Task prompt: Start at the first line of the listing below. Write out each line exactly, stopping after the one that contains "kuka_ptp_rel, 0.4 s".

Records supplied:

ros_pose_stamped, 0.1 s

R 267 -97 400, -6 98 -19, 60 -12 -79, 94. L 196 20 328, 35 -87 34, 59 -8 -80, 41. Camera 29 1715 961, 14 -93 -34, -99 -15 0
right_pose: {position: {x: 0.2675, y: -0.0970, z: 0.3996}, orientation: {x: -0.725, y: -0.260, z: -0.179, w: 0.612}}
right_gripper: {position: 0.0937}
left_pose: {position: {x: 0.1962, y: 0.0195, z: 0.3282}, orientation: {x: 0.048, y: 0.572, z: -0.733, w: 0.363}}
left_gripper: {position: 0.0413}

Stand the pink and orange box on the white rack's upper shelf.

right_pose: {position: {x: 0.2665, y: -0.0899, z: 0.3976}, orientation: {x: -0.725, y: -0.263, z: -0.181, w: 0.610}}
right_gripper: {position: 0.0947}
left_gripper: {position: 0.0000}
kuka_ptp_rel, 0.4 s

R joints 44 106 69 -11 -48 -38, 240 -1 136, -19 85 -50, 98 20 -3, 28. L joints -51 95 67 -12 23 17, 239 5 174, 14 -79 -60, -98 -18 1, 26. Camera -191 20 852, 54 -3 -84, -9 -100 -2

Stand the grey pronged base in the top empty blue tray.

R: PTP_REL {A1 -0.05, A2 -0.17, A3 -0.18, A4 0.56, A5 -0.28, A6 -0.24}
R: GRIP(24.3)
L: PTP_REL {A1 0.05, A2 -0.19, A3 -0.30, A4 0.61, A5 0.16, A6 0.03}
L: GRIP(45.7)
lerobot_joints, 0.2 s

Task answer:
ros_pose_stamped, 0.1 s

R 267 -97 400, -6 98 -19, 60 -12 -79, 94. L 196 20 328, 35 -87 34, 59 -8 -80, 41. Camera 29 1715 961, 14 -93 -34, -99 -15 0
right_pose: {position: {x: 0.2675, y: -0.0970, z: 0.3996}, orientation: {x: -0.725, y: -0.260, z: -0.179, w: 0.612}}
right_gripper: {position: 0.0937}
left_pose: {position: {x: 0.1962, y: 0.0195, z: 0.3282}, orientation: {x: 0.048, y: 0.572, z: -0.733, w: 0.363}}
left_gripper: {position: 0.0413}

Stand the pink and orange box on the white rack's upper shelf.

right_pose: {position: {x: 0.2665, y: -0.0899, z: 0.3976}, orientation: {x: -0.725, y: -0.263, z: -0.181, w: 0.610}}
right_gripper: {position: 0.0947}
left_gripper: {position: 0.0000}
kuka_ptp_rel, 0.4 s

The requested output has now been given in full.